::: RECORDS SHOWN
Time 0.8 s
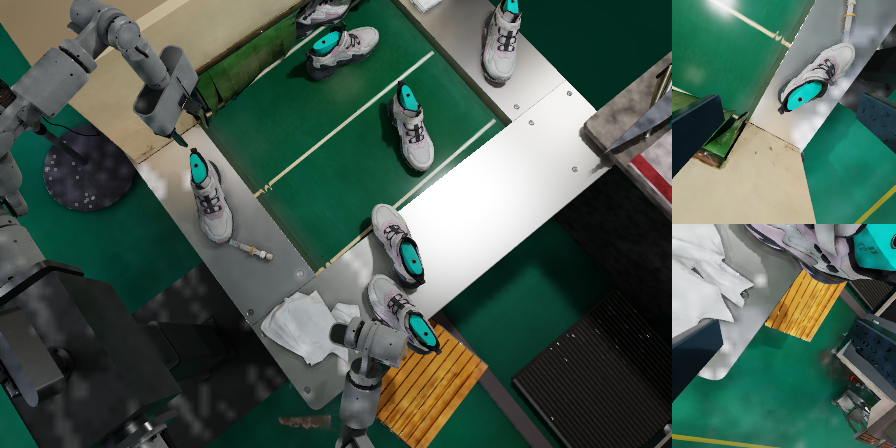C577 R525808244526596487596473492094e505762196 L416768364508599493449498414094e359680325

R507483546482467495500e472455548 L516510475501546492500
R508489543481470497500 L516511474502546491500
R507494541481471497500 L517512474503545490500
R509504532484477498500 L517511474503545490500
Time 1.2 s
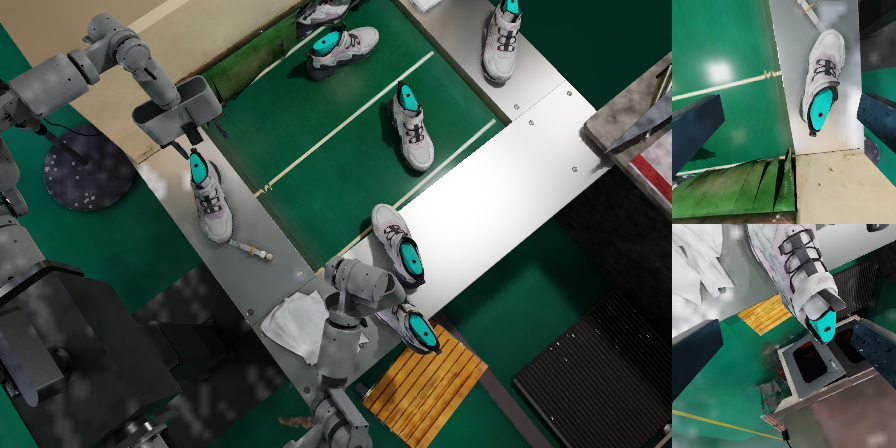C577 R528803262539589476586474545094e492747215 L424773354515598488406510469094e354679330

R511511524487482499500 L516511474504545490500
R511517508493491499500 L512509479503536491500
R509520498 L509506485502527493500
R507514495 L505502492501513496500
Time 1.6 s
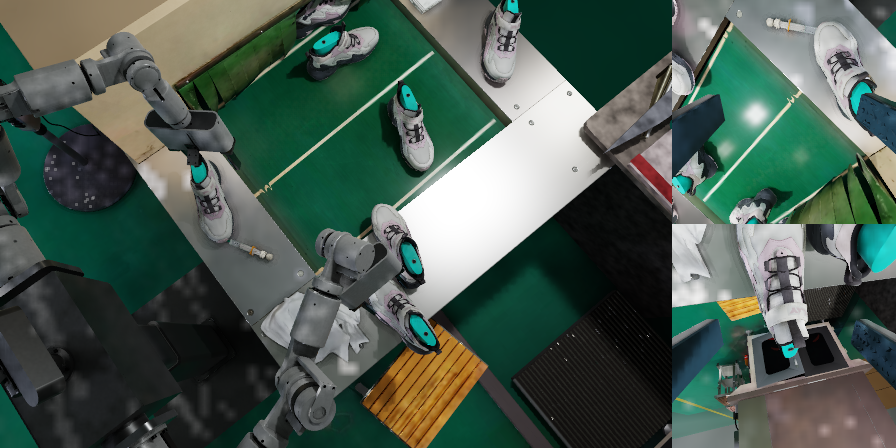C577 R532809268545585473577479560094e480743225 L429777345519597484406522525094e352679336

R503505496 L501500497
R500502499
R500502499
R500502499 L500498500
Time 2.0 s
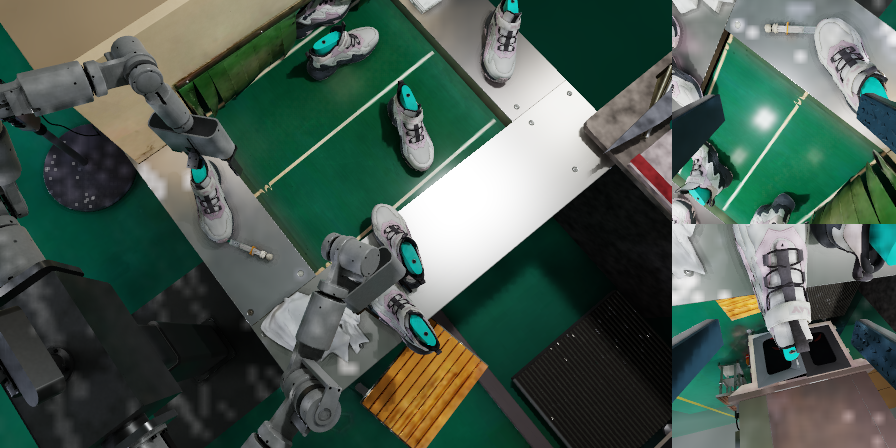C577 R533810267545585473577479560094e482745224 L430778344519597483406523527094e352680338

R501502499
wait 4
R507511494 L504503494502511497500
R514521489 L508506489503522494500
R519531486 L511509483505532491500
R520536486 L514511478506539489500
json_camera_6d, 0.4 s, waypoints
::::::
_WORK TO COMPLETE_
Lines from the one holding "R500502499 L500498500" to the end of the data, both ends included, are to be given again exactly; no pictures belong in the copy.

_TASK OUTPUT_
R500502499 L500498500
Time 2.0 s
C577 R533810267545585473577479560094e482745224 L430778344519597483406523527094e352680338

R501502499
wait 4
R507511494 L504503494502511497500
R514521489 L508506489503522494500
R519531486 L511509483505532491500
R520536486 L514511478506539489500
json_camera_6d, 0.4 s, waypoints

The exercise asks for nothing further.